Genehmigungspflicht: Warum § 62 BauO NRW (2018) hier nicht greift

Grundsätzlich ist bei einer Nutzungsänderung die Frage zu klären, ob ein neues Baugenehmigungsverfahren erforderlich ist oder ob die Änderung genehmigungsfrei erfolgen kann. Das Land Nordrhein-Westfalen sieht in § 62 der BauO NRW 2018 bestimmte Erleichterungen vor. Danach kann eine Nutzungsänderung ausnahmsweise verfahrensfrei (d.h. ohne Genehmigung) sein, wenn sich durch die neue Nutzung keine zusätzlichen oder anderen öffentlich-rechtlichen Anforderungen ergeben. In der Praxis ist diese Ausnahme jedoch selten anwendbar. Im vorliegenden Fall greifen die Bedingungen für eine genehmigungsfreie Nutzungsänderung nicht, denn die geplante Möbelausstellung unterscheidet sich in wichtigen Punkten von der früheren Bankfiliale:

  • Nutzungsart und Anforderungen: Die Bank war eine Dienstleistungsnutzung, während es sich bei einem Möbel-Verkaufsraum um eine Einzelhandelsnutzung handelt. Dadurch kommen andere Vorschriften zum Tragen, u.a. hinsichtlich Kundenzahl und Brandlast. Die neue Nutzung muss also nach anderen Kriterien beurteilt werden als die alte.
  • Öffentlich-rechtliche Auflagen: Für das Möbelgeschäft gelten teils andere öffentlich-rechtliche Anforderungen als für die Bank. Beispielsweise unterscheiden sich Anforderungen an PKW-Stellplätze und an die Barrierefreiheit bei einem Ladenlokal von denen einer Bankfiliale. Auch planungsrechtlich könnte eine andere Bewertung nötig sein – etwa falls der Bebauungsplan Einzelhandel anders einstuft als Dienstleistungsbetriebe.
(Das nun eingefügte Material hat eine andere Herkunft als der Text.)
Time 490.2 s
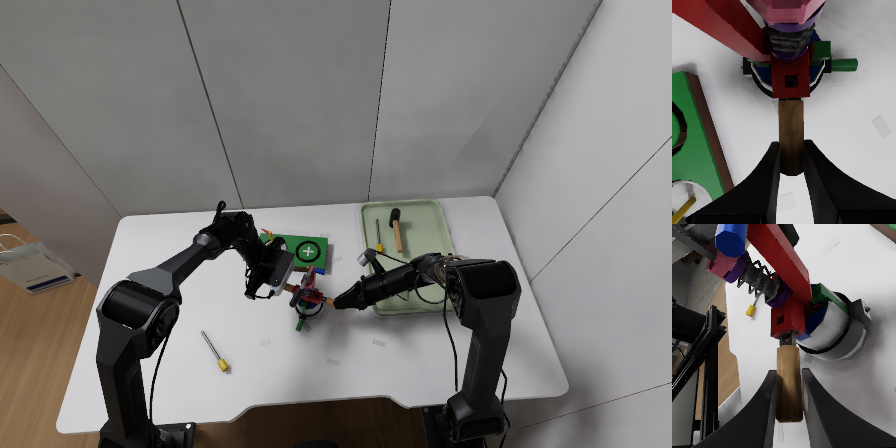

Zwar war die alte Banknutzung ordnungsgemäß genehmigt, doch die neue Nutzung ist nicht exakt vergleichbar, sodass eine formale Nutzungsänderung beantragt werden muss. Anders wäre es nur, wenn die neue Nutzung völlig gleichartige Rahmenbedingungen hätte (was hier nicht der Fall ist) oder wenn die bauliche Anlage selbst in Gänze verfahrensfrei wäre. Da ein Ladenlokal aber kein verfahrensfreies Bauvorhaben nach § 62 Abs.1 BauO NRW ist, bleibt es dabei: Eine Baugenehmigung ist erforderlich.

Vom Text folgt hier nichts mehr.